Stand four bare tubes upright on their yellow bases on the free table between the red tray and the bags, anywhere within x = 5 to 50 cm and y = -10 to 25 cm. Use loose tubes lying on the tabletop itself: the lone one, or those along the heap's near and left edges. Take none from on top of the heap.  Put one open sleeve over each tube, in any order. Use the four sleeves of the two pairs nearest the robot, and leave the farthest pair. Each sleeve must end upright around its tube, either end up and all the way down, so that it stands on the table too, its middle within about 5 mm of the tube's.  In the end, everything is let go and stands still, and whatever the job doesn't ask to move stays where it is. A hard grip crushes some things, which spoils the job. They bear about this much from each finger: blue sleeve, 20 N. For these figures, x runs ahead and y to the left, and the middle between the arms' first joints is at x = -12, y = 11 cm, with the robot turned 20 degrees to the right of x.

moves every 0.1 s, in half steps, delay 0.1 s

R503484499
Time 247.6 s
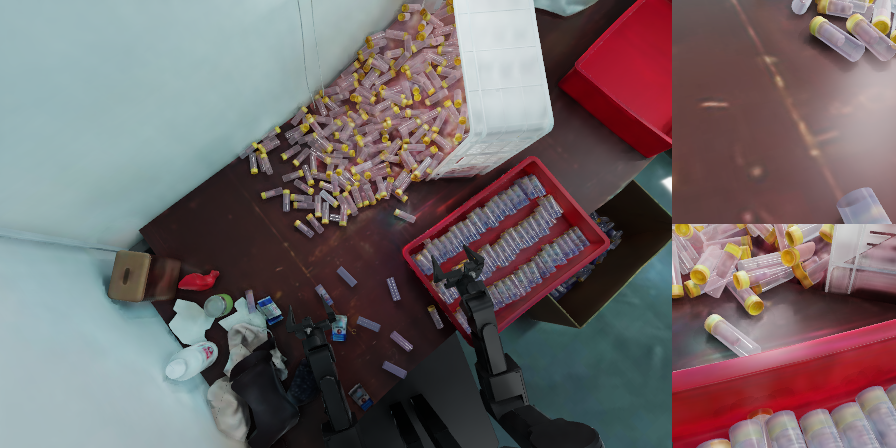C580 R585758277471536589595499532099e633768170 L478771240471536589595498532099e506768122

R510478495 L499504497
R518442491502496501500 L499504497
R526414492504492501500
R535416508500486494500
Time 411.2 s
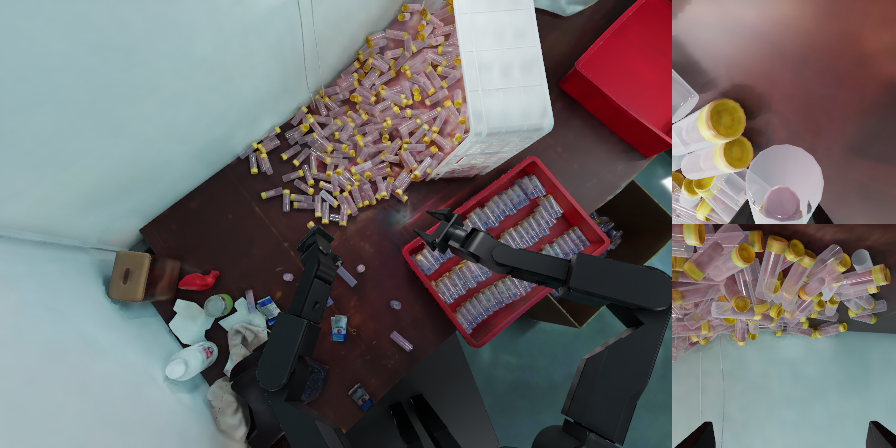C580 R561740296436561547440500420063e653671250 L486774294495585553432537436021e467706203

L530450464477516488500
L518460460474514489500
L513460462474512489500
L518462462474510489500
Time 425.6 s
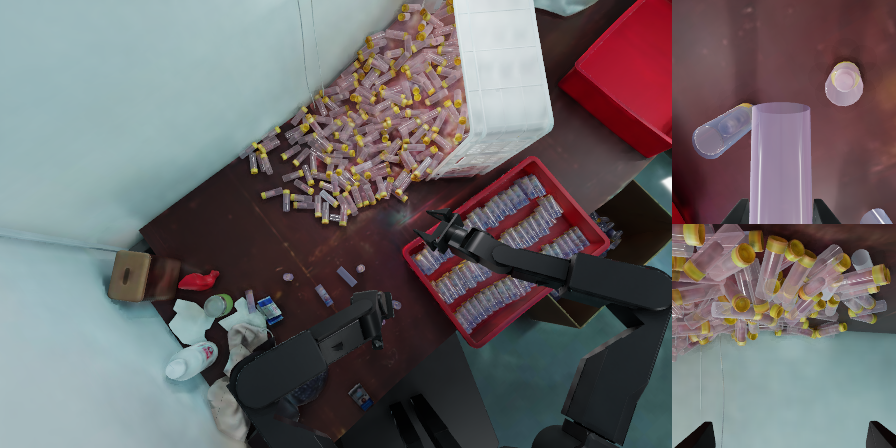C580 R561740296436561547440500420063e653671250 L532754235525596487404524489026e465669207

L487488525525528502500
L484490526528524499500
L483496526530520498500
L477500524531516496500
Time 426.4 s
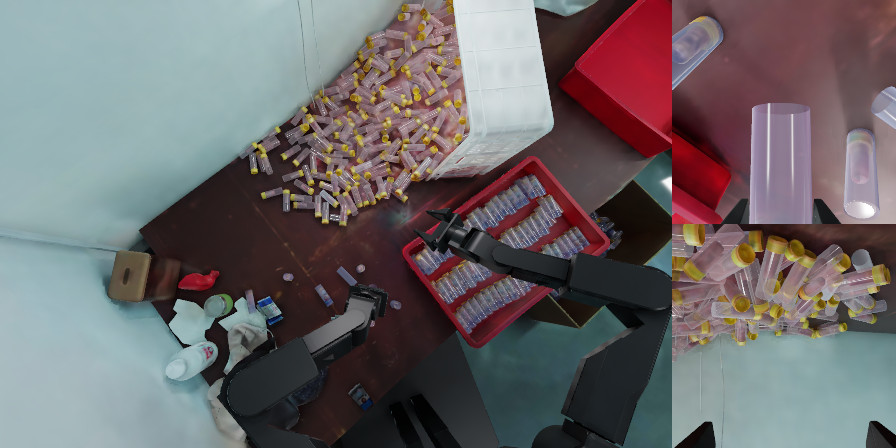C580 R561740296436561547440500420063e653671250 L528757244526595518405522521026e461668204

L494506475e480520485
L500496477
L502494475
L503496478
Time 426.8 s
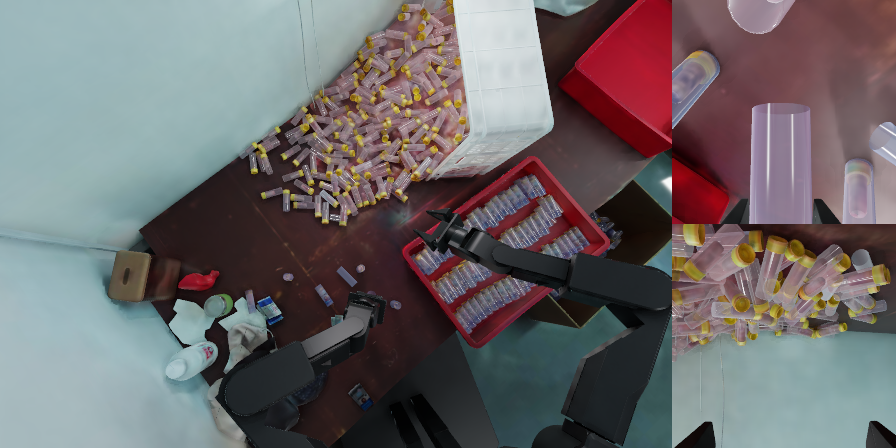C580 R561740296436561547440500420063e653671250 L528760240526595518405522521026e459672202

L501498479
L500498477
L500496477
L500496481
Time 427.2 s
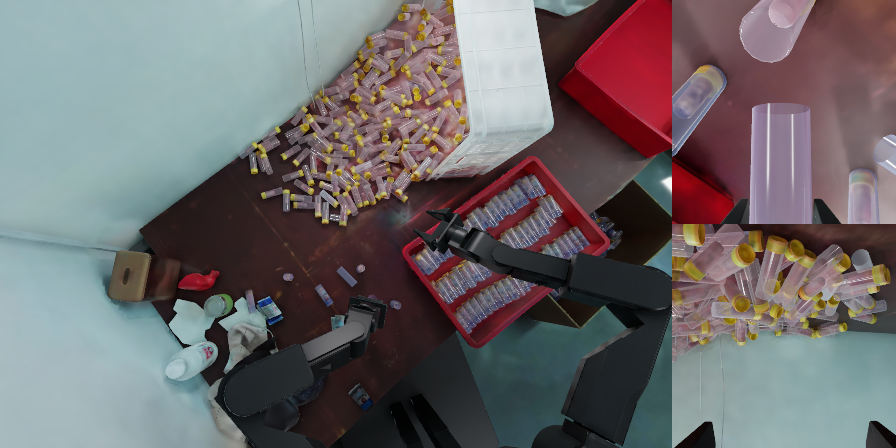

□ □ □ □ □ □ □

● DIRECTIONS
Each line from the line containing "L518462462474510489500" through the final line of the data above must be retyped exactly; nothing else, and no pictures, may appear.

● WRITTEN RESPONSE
L518462462474510489500
Time 425.6 s
C580 R561740296436561547440500420063e653671250 L532754235525596487404524489026e465669207

L487488525525528502500
L484490526528524499500
L483496526530520498500
L477500524531516496500
Time 426.4 s
C580 R561740296436561547440500420063e653671250 L528757244526595518405522521026e461668204

L494506475e480520485
L500496477
L502494475
L503496478
Time 426.8 s
C580 R561740296436561547440500420063e653671250 L528760240526595518405522521026e459672202

L501498479
L500498477
L500496477
L500496481
Time 427.2 s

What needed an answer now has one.